But their columnist Barney Ronay, writing in the main sports section, was not equal to the occasion:
"Alastair Cook is precisely the type of English cricketer that Australians dislike … He's so proper. So English," Sydney's Daily Telegraph opined this week, launching not so much a backlash as the continuation of an ongoing and perennial front-lash.
We shouldn't be surprised at this. For a start it's true: Cook is proper and English. In his resplendent indolence he resembles a groovily skinny-jeaned minor royal cousin. But mainly it isn't surprising because of one inescapable fact: there has never been an England team in any sport that has managed to be both successful and popular.I suspect that Ronay knows his job and that this cringing, self-hating reaction to success goes down pretty well with Guardian readers. But it is an aspect of the left in general, and his newspaper in particular, that I find increasingly unattractive.
And, more importantly, the who column is misconceived because I cannot think of any national team that has been both succesful and popular.
Take football. The two teams I remember everyone loving are the Dutch side of the 1970s and the Brazil side of the 1980s, and neither managed to win the World Cup. It was only when the Brailians became more canny and less entertaining that they started to win it again. And has Spain showed last time, the secret is to do just enough to win each round.

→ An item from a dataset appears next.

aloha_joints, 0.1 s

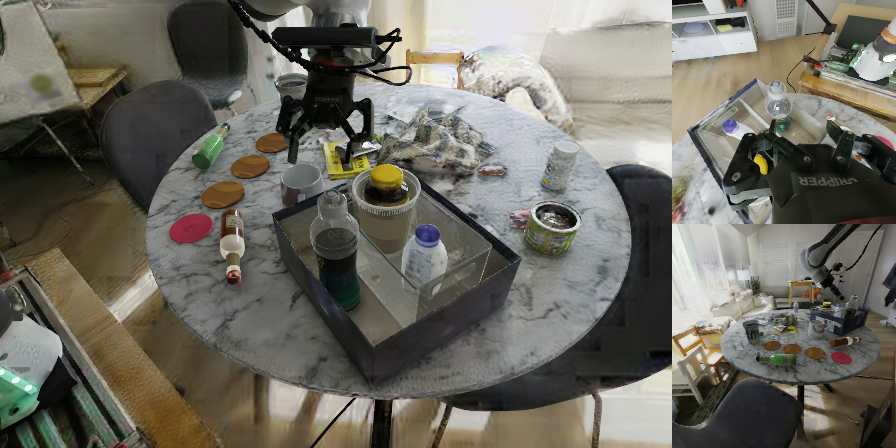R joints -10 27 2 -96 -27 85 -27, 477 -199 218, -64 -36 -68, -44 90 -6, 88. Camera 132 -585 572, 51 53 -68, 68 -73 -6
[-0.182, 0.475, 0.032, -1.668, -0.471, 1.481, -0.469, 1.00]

In rugby union England did not win many friends when they won the World Cup in 2005, but that was in part because the team was a little past its best and chose to narrow its tactical approach as a result. A year or two before that they were playing beautiful rugby. Equally, though the All Blacks have the endearing habit of failing to win this cup, their invincibility between tournaments is built upon their ability to do the basics ruthlessly well over and over again.
And, for all the vaguely racist talk of "calypso cricket" the West Indians who dominated the 1980s were just about the most ruthless team in world sport. The Australians who succeeded them were much the same. Shane Warne was a romantic figure, but he owed much to the presence of Roundhead seamers at the other end as the 2005 series proved.
So successful teams are rarely popular - that is just a fact about sport. And Ronay should take that "Please Kick Me" sign off his back, however much it ingratiates him with his readers.